American suffragist (1888–1927)

Catherine Mary Flanagan (August 19, 1888 – August 3, 1927) was an American suffragist affiliated with the Connecticut Woman Suffrage Association and later the National Woman's Party. She was among the Silent Sentinels arrested for protesting outside the White House in 1917.

==Biography==
Catherine Mary Flanagan was born on August 19, 1888, in Hartford, Connecticut, the second of seven children of Irish immigrant parents.

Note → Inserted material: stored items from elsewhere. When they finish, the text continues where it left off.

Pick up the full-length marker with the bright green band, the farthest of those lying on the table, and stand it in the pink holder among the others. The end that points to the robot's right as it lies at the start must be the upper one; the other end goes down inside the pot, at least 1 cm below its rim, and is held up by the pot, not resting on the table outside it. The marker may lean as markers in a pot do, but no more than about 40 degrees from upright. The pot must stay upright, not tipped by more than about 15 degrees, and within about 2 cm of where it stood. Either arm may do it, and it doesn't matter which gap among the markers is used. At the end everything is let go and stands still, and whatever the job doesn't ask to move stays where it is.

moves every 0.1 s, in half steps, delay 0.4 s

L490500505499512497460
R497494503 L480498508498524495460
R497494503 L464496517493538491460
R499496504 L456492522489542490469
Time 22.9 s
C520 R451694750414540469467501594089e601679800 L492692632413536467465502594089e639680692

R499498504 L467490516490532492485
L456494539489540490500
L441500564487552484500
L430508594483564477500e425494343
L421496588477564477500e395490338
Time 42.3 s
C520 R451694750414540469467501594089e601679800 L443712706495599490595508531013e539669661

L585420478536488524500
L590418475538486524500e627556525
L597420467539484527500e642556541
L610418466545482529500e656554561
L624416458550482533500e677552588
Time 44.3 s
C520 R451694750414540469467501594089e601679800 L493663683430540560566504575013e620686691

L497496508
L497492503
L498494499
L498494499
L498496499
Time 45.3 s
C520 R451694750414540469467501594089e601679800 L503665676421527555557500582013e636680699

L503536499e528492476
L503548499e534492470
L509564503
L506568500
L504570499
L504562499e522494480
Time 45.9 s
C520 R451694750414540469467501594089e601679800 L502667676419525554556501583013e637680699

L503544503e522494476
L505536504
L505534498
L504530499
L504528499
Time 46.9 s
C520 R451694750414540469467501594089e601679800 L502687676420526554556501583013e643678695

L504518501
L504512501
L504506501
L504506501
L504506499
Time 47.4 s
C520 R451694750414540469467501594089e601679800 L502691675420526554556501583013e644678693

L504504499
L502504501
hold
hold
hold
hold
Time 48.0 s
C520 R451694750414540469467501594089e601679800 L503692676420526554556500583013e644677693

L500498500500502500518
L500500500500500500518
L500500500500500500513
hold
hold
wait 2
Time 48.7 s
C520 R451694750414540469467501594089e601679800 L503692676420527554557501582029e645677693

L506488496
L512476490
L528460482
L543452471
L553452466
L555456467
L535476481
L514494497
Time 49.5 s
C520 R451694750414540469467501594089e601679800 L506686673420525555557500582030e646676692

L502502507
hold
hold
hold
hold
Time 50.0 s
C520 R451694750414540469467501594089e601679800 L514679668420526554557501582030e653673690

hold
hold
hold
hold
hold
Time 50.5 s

Her father had moved to the US as a political exile after participating in the Irish Freedom movement, and following his death, she began work as a stenographer and as a bookkeeper at age 13. She became involved in the women's suffrage movement in the 1910s, and was hired as the secretary of the Connecticut Woman Suffrage Association (CWSA) in 1915. In 1917, Flanagan took vacation leave to travel to Washington, D.C., to join the National Woman's Party (NWP) in the Silent Sentinels protest outside the White House. Flanagan and five other suffragists were arrested on charges of "obstructing traffic and unlawful assembly" and were jailed at the Occoquan Workhouse for 30 days after they refused to pay a $10 fine. After her release, Flanagan wrote an account of her treatment in jail that was circulated in the national press and attracted public support for the suffrage movement. She resigned from the CWSA and formally joined the NWP. In 1920, she delivered Connecticut's ratification document endorsing the Nineteenth Amendment to the State Department. Following the passage of the amendment, she turned her attention to campaigning for recognition of the Irish Republic.

Flanagan moved to Utah and married William H. Leary in 1921; a year later, they had a son. She died August 3, 1927, in Salt Lake City from complications of an ectopic pregnancy.

==Legacy==
Flanagan was inducted into the Connecticut Women's Hall of Fame in 2020. She is memorialized at the Turning Point Suffragist Memorial in Lorton, Virginia.